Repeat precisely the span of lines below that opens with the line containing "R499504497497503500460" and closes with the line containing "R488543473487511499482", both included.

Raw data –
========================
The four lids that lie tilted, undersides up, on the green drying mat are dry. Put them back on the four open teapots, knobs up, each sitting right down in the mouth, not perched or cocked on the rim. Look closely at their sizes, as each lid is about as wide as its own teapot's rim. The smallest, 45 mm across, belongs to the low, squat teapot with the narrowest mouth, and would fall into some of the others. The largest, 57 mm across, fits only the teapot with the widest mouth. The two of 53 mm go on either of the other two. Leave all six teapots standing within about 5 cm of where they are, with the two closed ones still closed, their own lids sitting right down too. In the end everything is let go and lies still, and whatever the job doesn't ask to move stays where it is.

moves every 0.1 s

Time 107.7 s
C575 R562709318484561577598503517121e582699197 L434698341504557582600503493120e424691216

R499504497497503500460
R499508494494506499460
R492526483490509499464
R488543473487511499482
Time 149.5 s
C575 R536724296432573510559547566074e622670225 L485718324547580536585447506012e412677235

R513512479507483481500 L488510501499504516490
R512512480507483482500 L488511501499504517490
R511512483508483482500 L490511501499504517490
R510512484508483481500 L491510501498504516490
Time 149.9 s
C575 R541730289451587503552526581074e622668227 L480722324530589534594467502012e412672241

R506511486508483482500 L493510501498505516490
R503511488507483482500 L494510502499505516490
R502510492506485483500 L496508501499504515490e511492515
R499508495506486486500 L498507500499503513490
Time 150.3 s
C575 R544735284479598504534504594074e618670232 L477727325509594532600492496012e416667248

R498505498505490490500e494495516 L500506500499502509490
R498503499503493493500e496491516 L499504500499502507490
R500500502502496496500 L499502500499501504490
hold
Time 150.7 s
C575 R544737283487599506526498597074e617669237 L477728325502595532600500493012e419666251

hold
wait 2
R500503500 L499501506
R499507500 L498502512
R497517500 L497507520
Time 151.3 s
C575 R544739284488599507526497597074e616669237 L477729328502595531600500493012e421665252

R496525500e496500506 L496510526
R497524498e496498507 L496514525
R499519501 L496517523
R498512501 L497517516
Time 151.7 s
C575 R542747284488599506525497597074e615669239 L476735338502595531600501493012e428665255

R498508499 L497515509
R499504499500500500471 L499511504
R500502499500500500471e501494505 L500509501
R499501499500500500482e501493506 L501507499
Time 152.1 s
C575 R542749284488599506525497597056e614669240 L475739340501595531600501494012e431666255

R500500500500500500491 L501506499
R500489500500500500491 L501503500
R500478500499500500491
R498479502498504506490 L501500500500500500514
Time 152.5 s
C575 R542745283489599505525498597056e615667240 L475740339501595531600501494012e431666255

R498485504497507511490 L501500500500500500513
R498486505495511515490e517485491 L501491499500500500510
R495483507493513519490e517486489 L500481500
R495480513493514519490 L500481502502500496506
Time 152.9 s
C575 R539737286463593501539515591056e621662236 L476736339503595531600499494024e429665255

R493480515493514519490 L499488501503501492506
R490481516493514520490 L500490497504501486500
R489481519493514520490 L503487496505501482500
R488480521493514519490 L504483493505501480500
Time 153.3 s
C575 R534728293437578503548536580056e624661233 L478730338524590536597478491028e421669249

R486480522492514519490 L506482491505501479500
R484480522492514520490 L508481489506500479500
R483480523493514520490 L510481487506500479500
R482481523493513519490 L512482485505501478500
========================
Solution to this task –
R499504497497503500460
R499508494494506499460
R492526483490509499464
R488543473487511499482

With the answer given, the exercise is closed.